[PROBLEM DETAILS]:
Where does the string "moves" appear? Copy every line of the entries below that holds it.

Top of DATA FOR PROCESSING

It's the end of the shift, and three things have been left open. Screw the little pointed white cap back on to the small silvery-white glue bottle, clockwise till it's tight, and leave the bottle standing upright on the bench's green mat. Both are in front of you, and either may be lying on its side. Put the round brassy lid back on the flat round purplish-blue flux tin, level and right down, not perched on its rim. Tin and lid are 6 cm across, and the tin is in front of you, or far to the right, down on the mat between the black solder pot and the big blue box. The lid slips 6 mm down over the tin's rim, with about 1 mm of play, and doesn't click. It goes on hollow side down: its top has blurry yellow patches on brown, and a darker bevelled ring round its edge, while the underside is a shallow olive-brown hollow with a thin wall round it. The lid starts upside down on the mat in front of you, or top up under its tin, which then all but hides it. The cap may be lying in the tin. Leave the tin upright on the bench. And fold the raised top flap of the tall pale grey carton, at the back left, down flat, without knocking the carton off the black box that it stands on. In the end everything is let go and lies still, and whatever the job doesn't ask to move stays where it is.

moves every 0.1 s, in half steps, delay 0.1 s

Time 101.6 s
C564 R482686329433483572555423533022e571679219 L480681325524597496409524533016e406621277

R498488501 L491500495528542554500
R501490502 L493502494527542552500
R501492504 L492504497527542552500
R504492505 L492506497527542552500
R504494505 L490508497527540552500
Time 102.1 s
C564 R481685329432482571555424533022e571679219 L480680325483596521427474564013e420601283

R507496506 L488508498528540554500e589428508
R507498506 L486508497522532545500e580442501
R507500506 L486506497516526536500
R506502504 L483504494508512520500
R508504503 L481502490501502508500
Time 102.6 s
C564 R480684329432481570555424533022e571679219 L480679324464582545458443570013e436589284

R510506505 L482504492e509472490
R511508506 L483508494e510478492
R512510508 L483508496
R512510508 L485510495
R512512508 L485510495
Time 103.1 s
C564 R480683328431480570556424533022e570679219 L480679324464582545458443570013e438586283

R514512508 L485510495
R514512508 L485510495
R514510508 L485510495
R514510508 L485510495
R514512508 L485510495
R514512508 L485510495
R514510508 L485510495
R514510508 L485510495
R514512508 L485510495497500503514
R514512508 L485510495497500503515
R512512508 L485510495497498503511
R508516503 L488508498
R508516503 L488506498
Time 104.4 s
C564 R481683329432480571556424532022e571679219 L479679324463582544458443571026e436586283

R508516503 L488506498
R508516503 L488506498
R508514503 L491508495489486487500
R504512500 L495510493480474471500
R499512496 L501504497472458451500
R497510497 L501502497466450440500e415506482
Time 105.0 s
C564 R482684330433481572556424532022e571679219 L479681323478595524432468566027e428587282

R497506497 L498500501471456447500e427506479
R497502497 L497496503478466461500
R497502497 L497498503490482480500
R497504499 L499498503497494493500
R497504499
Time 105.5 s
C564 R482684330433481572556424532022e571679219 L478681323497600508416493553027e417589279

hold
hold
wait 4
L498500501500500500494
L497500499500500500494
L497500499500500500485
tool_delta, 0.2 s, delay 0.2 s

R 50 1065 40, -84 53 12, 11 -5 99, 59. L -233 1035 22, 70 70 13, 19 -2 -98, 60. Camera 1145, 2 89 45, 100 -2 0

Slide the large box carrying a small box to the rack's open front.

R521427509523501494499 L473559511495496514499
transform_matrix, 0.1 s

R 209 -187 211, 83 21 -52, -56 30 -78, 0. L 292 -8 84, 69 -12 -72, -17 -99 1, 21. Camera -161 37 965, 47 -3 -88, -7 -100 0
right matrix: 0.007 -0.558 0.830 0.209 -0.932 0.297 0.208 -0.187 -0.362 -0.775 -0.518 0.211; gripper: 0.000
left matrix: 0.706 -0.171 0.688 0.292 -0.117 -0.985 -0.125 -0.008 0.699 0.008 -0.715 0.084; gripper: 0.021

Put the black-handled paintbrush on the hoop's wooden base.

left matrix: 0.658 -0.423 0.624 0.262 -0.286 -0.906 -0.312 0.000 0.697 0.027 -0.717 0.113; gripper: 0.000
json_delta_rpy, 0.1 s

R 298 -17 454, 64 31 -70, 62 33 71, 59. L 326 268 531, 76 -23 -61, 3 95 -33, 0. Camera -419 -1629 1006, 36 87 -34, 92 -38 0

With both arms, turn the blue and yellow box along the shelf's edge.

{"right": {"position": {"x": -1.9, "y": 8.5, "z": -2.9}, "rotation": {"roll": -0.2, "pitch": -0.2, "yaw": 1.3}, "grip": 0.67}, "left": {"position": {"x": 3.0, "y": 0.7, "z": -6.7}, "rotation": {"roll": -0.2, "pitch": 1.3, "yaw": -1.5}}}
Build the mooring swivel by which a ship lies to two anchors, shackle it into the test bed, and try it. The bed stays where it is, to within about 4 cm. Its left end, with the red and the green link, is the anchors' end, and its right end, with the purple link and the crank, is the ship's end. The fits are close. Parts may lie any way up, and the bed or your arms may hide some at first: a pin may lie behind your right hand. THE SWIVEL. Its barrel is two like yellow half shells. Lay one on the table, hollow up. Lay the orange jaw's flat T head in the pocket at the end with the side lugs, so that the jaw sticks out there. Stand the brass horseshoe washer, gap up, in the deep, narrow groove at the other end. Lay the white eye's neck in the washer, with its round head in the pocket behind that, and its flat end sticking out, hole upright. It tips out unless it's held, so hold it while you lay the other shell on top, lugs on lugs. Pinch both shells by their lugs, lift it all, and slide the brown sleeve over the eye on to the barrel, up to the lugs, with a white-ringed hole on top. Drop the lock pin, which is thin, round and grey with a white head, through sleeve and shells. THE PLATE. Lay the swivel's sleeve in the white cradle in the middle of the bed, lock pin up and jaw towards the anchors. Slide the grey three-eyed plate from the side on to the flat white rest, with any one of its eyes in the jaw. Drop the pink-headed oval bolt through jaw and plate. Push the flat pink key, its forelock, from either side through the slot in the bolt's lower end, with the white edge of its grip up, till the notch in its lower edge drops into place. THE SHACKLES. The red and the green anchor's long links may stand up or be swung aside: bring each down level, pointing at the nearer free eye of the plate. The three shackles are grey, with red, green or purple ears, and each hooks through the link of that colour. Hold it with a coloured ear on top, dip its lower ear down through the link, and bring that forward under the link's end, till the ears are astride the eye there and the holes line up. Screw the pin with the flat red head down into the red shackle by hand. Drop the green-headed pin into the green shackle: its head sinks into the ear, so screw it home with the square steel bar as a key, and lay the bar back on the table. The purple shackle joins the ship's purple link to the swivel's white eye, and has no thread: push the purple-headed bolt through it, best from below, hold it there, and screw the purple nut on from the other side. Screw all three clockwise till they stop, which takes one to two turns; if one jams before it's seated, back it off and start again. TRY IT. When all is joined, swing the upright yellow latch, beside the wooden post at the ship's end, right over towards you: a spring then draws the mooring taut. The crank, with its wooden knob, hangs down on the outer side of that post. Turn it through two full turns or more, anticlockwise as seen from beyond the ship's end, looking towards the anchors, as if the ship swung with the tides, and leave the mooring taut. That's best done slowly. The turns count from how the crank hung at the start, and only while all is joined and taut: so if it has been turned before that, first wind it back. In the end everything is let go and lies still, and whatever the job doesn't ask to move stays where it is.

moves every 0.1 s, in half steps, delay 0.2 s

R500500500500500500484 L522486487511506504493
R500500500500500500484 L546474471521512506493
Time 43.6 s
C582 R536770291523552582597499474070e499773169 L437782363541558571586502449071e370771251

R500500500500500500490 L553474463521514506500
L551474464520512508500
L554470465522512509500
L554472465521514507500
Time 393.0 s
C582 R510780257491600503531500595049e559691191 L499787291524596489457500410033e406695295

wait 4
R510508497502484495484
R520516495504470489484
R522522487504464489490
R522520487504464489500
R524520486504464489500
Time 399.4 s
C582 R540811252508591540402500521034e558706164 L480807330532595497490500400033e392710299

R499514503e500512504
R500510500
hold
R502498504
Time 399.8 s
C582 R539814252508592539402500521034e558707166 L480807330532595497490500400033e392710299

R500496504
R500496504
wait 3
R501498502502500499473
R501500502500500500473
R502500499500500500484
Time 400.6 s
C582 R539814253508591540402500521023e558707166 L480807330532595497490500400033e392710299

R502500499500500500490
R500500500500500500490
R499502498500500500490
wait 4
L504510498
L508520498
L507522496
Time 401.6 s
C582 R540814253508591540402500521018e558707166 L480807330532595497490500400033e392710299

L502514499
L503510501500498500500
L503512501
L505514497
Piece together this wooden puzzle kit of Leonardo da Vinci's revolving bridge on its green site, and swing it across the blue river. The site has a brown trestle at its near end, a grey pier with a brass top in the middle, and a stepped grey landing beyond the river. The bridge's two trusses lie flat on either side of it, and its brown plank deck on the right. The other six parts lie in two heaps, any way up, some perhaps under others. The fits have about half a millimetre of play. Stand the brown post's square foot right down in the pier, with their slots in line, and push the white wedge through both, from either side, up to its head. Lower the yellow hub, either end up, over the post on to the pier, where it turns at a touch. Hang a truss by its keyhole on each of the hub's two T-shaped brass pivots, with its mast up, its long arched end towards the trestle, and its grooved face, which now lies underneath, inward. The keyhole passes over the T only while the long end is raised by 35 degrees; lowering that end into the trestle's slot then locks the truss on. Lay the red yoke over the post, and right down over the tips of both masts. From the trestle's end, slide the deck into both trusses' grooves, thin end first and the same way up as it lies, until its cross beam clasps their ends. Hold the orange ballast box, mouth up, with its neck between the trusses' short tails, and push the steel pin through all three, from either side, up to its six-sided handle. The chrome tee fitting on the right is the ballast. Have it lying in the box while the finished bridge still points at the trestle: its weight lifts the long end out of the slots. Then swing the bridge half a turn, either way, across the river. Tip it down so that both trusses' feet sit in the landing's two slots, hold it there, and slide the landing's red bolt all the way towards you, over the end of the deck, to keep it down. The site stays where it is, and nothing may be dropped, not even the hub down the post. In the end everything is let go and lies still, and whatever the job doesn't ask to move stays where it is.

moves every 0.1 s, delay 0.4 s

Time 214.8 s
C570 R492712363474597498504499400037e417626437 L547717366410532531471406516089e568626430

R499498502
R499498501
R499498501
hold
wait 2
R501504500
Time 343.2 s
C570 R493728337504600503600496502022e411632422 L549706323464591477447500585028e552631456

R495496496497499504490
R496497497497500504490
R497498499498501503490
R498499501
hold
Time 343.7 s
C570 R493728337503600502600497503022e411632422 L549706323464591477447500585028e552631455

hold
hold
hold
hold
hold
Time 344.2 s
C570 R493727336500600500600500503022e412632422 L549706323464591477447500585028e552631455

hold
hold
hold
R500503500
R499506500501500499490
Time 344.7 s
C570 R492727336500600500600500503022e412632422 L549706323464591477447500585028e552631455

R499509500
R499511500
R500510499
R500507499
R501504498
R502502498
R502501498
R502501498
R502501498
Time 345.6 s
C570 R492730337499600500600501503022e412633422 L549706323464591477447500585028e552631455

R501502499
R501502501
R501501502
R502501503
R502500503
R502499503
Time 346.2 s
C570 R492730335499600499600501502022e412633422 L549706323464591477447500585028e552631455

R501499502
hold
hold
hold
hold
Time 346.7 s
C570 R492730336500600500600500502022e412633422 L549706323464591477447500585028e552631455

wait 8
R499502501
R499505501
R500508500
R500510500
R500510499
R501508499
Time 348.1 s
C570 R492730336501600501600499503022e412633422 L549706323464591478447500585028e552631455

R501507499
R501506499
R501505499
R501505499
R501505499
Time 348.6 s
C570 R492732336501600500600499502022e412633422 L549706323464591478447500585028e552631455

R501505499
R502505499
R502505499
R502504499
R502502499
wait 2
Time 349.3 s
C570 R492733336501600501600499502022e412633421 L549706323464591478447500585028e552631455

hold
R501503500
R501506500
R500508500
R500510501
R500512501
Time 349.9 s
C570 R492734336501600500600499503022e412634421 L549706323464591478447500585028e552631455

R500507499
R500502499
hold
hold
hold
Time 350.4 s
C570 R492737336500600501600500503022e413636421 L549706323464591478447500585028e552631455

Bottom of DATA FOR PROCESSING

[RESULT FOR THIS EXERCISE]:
moves every 0.1 s, in half steps, delay 0.1 s
moves every 0.1 s, in half steps, delay 0.2 s
moves every 0.1 s, delay 0.4 s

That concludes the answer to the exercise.